Saturday, June 1, 2013

The Great Race Card Getaway

Via SF Medic

 morehouse

Greenfield, at his best.

In his second term, as scandals were exploding all around him, President William Jefferson Clinton boarded Air Force One along with a few close personal friends, like BET CEO and richest black man in America Robert Johnson, and a bunch of other businessmen and politicians, along with the ubiquitous Jesse Jackson, for a jaunt to Africa.

The trip cost a mere $42.8 million, which would have been enough to feed a sizable chunk of Africa, and featured an entourage that would have shamed Alexander the Great or Jay-Z. It took 1,300 people to make Clinton’s Great African Getaway possible including 205 personnel from the Office of the President, 60 from the State Department, 9 from the Department of Transportation and 1 from the Immigration and Naturalization Service. Somehow Fish and Wildlife stayed at home.

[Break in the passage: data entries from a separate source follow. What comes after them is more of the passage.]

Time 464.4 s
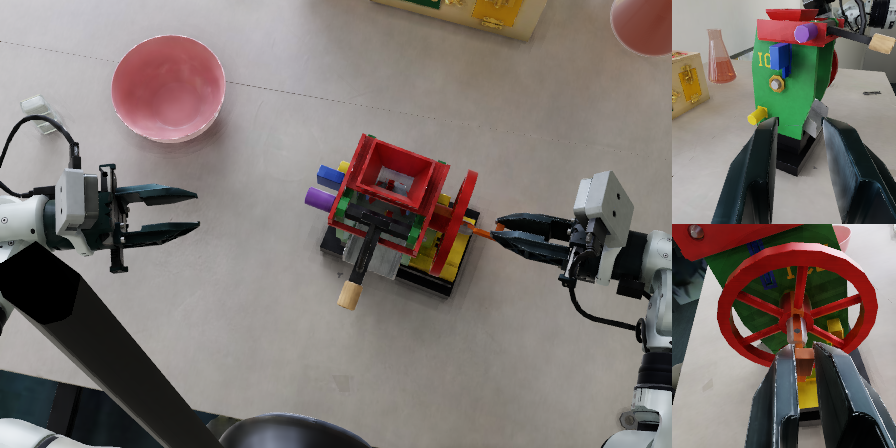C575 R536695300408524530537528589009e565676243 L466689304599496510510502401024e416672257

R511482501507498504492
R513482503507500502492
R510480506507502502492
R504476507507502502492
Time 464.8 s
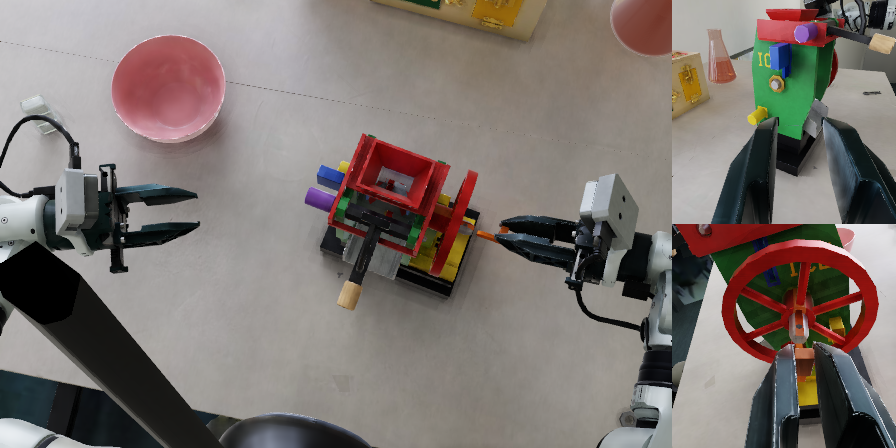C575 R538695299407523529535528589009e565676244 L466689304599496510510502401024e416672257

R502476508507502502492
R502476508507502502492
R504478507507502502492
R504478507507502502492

The Department of Defense flew 98 airlift missions and 110 refueling missions. It might have been simpler to just invade and get it over with.

Despite the mass mobilization, Clinton wasn’t going to Africa so much as he was getting away from Washington, D.C. where every television news show was full of women accusing him of a One Man War on Women.

Two months earlier, Bill Clinton had wagged his finger at America and Hillary Clinton had blamed a vast right-wing conspiracy for her husband’s inability to keep his pants on.  Now as Lewinsky’s lawyers were immunity agreements, President Clinton invoked executive privilege, in more ways than one, and flew off to Africa.

It was the first black president’s first trip to Africa where he hoped to use the horrors of slavery to put his peccadilloes in perspective. Sure, the victim of the vast right-wing conspiracy might have actually had sexual relations with that woman and tried to force himself on countless other women, but who can attach any importance to that when contemplating the thousands chained up and dragged away to a life of slavery?